В это время появилась теща с подносом, на котором стояли чашки с чаем и блюдо с печеньем. За ней вышла и Болеслава, коротко сообщив:
— Уснул! — после чего она села за стол, а Станислав забрался ей на колени.
Мария Давидовна разлила чай по чашкам и, показав на печенье, сказала по-польски:
— Кушайте, напекла вот с утра, хотела днем зайти к Вам, угостить, а тут и повод появился… Там у нас на улице соседи собрались, говорят, объявят, что война началась, а Миша ещё с утра с мальчишками на речку убежал рыбачить. Хорошие у него друзья, только дерутся много. Пока в школу ходили ещё ничего было, а как каникулы начались, так через день с синяками приходит. А на прошлой неделе штаны так порвал, что только выбрасывать. Но это ещё ничего, вон на соседской улице мальчика ножом зарезали — девочку не поделили. А там девочка такая, я её позавчера видела, мне соседка показала, так по ней видно что она ш… — Болеслава успела слегка хлопнуть свою мать по руке, чтобы та при ребенке попридержала при себе вульгарную форму нелестной оценки девушки. Тем временем по радио диктор объявил о предоставлении слова заместителю председателя правительства товарищу Молотову, после чего раздались слова Вячеслава Михайловича: «Граждане и гражданки…»
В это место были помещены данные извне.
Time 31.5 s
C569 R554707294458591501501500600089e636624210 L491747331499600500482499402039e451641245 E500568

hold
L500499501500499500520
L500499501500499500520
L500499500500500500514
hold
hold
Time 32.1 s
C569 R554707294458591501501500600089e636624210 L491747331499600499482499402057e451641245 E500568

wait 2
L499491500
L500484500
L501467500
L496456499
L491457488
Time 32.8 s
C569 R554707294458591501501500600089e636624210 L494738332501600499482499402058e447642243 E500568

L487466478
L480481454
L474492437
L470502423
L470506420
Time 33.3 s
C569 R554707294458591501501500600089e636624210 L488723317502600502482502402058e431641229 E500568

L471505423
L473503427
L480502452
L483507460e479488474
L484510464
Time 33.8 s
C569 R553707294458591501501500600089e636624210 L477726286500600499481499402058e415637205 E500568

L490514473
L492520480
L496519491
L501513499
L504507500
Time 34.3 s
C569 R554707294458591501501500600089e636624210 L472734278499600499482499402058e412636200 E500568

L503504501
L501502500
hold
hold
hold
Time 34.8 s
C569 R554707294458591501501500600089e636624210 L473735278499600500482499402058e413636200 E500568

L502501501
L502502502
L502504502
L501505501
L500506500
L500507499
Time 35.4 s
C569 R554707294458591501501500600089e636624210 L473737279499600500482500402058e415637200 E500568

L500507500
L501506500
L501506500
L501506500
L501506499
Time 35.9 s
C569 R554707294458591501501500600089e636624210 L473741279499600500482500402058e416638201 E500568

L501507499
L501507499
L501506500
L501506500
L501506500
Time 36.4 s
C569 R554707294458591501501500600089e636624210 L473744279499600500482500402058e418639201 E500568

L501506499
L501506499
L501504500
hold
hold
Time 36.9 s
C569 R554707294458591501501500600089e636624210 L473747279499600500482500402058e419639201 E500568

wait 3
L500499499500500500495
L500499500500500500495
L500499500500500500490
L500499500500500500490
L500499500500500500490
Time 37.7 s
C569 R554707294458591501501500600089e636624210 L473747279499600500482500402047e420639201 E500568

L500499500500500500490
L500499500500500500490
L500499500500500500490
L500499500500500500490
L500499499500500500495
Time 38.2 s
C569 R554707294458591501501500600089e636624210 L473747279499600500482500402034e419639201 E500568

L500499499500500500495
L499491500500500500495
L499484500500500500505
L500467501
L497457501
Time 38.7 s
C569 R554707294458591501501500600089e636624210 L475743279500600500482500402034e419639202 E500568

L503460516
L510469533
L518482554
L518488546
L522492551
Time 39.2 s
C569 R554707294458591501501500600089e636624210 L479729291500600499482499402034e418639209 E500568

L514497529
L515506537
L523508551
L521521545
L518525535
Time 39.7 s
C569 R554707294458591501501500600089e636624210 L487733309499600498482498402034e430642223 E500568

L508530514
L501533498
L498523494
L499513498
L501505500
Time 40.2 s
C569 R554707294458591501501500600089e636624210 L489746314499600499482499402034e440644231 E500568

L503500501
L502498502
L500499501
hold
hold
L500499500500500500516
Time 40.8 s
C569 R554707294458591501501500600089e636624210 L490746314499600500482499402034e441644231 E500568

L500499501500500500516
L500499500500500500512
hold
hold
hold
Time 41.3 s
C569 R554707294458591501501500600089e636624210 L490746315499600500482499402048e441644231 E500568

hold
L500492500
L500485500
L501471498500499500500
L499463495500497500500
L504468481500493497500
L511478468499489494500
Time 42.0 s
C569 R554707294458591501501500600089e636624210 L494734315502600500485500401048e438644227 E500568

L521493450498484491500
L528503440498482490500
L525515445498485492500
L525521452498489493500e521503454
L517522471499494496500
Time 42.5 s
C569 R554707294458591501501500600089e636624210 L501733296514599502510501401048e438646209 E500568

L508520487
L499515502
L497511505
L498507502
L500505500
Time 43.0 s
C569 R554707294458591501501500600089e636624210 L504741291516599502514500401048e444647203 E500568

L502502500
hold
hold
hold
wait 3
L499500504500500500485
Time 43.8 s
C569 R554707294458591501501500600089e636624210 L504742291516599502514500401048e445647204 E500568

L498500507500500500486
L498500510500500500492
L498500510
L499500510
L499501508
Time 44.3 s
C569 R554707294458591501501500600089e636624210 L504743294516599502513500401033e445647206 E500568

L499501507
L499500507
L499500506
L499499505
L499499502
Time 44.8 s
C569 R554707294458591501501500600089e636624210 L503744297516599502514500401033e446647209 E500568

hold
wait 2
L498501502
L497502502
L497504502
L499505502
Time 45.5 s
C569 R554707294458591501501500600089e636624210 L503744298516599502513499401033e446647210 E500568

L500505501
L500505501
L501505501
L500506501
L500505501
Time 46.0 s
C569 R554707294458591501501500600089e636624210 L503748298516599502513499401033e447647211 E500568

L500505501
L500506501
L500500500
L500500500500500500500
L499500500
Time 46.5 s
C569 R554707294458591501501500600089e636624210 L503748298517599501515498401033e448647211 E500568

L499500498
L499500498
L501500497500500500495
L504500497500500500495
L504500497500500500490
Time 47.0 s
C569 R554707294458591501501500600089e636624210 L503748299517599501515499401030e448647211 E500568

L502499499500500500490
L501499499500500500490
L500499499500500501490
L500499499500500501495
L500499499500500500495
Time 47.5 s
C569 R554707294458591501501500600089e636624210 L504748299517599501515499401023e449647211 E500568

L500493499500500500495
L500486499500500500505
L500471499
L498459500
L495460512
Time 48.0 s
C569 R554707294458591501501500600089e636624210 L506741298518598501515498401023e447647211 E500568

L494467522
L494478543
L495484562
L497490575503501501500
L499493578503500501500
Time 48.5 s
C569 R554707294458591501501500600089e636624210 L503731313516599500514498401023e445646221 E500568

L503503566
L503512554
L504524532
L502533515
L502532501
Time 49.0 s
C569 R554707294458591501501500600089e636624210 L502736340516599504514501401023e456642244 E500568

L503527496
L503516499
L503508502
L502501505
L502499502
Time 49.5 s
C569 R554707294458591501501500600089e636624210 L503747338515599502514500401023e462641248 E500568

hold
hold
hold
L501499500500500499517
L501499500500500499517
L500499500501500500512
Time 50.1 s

По окончании речи Болеслава заплакала, сначала тихо всхлипывала, потом её мать стала утешать и уже через пять минут они рыдали в голос вдвоём. Роман Адамович достал трубку, набил её табаком, затем спустился с веранды во двор и затянулся, глядя поверх забора на людей, понуро расходящихся от громкоговорителя. Я взял Станислава за руку и подошел к тестю, пусть бабы там сами проплачутся.
— Знаете, Андрей, а я ведь всё время сомневался. Когда из Львова уезжал — сомневался, когда по Вашему совету продуктами закупался, тоже сомневался, даже когда сказали, что сегодня будет важное сообщение правительства, тоже сомневался, — он помолчал, глядя куда-то вдаль, — и продолжил, — Спасибо тебе, — он всё никак не мог определиться с тем, как ко мне обращаться, на ты или на Вы? — Во Львове сейчас, наверное, будет очень тяжелая ситуация… А как ты думаешь, чем это всё кончится?
— Сначала немцы будут наступать за счет лучшей организации и опыта, но потом СССР проведет мобилизацию, перенастроит промышленность и в конце концов разгромит немецкую армию. Коммунисты хорошо умеют работать в мобилизационном режиме в отличие от канувшего в лету царского режима. Но это может затянуться на несколько лет. Немецкая армия очень сильна.
— Меня ведь в шестнадцатом году после четвертого курса на фронт забрали и назначили хирургом в полевой госпиталь, — Тестю вдруг захотелось поделиться воспоминаниями о своём военном прошлом, — Солдат пользовал, офицеров ведь лечили опытные квалифицированные специалисты, а нижних чинов — чаще всего недоучки вроде меня, или вообще фельдшеры. Поначалу… — он замолчал, мысленно погрузившись в воспоминания, пару раз затянулся и продолжил, сменив тему, — Повезло, что во время революции наш госпиталь в Латвии стоял, там я и остался, а когда Пилсудский с Советами мир подписал, тогда и во Львов переехал. Ужасное было время, и вот опять!
— Да, тяжелые времена настают, — согласился я с ним, и перешел на другую тему, — А Мише, наверное, лучше в автомобильный техникум перейти.
— Думаете? — заинтересованно переспросил Роман Адамович.
— Да, ему ведь скоро шестнадцать, и если война затянется, то его после окончания десятилетки, в восемнадцать лет скорее всего направят в офицерские ускоренные курсы, а потом на фронт. Ну а обучение в техникуме даст возможность остаться работать на автозаводе, а если и заберут в армию, то скорее всего — в ремонтные или автомобильные подразделения. Это ничего не гарантирует, но шансы уцелеть на этой войне будут выше.